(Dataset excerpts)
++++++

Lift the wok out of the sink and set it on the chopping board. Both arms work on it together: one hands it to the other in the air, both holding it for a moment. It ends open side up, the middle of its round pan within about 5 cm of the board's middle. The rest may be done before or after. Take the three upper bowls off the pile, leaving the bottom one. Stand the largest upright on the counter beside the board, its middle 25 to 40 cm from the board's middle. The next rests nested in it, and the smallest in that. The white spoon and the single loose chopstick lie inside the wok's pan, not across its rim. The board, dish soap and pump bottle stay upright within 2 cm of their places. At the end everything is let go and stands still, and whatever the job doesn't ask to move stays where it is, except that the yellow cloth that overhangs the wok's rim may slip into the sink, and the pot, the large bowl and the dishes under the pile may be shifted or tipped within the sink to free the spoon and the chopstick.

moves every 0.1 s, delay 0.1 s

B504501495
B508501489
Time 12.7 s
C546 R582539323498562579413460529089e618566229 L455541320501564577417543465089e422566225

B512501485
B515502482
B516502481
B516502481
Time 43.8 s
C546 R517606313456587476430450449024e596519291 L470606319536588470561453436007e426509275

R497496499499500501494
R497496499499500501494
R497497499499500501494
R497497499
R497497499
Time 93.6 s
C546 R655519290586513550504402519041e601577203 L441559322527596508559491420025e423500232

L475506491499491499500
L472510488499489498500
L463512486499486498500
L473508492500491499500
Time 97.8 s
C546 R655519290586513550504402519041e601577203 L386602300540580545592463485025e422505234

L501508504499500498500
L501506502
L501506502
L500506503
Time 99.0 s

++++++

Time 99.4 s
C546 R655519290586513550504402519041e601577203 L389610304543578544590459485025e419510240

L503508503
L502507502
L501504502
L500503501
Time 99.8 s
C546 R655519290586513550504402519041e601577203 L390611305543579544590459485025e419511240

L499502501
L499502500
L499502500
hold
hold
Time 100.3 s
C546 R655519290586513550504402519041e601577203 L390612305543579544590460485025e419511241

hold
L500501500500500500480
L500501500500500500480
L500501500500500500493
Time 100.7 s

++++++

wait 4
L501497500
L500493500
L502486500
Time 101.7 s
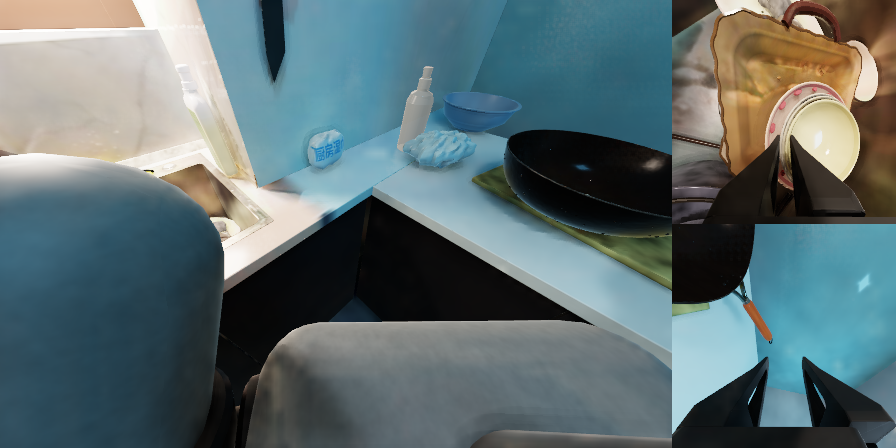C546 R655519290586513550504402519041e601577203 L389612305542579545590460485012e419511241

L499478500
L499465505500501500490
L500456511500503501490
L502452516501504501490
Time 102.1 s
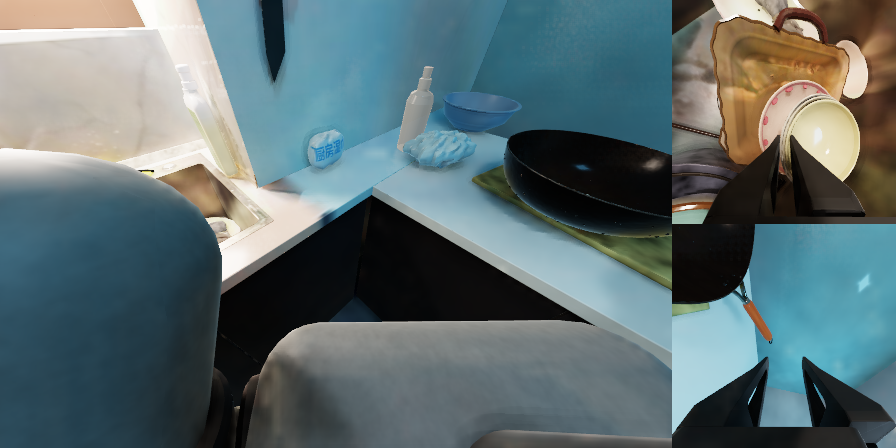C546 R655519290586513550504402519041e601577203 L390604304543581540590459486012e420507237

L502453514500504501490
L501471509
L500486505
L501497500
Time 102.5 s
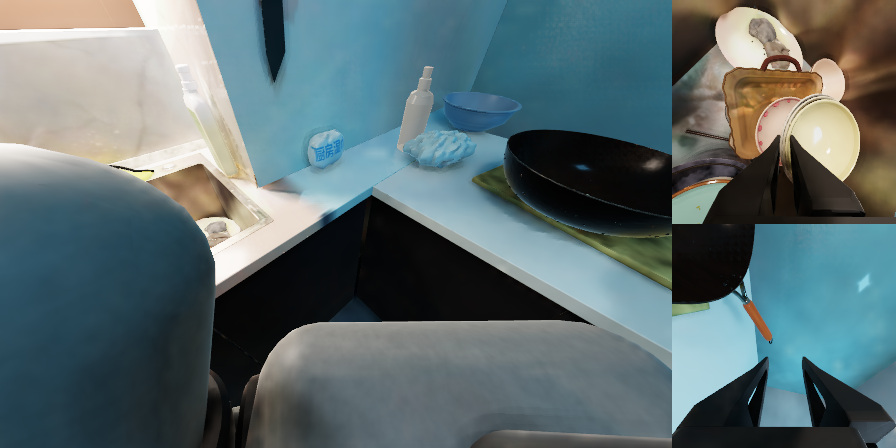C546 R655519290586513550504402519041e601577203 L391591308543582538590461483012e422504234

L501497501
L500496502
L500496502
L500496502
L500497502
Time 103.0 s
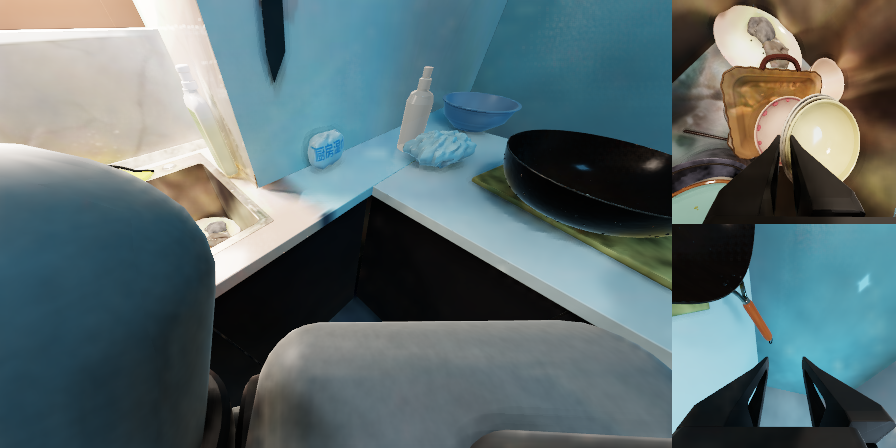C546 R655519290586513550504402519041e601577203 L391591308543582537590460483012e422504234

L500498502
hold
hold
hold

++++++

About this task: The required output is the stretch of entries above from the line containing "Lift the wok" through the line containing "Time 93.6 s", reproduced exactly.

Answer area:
Lift the wok out of the sink and set it on the chopping board. Both arms work on it together: one hands it to the other in the air, both holding it for a moment. It ends open side up, the middle of its round pan within about 5 cm of the board's middle. The rest may be done before or after. Take the three upper bowls off the pile, leaving the bottom one. Stand the largest upright on the counter beside the board, its middle 25 to 40 cm from the board's middle. The next rests nested in it, and the smallest in that. The white spoon and the single loose chopstick lie inside the wok's pan, not across its rim. The board, dish soap and pump bottle stay upright within 2 cm of their places. At the end everything is let go and stands still, and whatever the job doesn't ask to move stays where it is, except that the yellow cloth that overhangs the wok's rim may slip into the sink, and the pot, the large bowl and the dishes under the pile may be shifted or tipped within the sink to free the spoon and the chopstick.

moves every 0.1 s, delay 0.1 s

B504501495
B508501489
Time 12.7 s
C546 R582539323498562579413460529089e618566229 L455541320501564577417543465089e422566225

B512501485
B515502482
B516502481
B516502481
Time 43.8 s
C546 R517606313456587476430450449024e596519291 L470606319536588470561453436007e426509275

R497496499499500501494
R497496499499500501494
R497497499499500501494
R497497499
R497497499
Time 93.6 s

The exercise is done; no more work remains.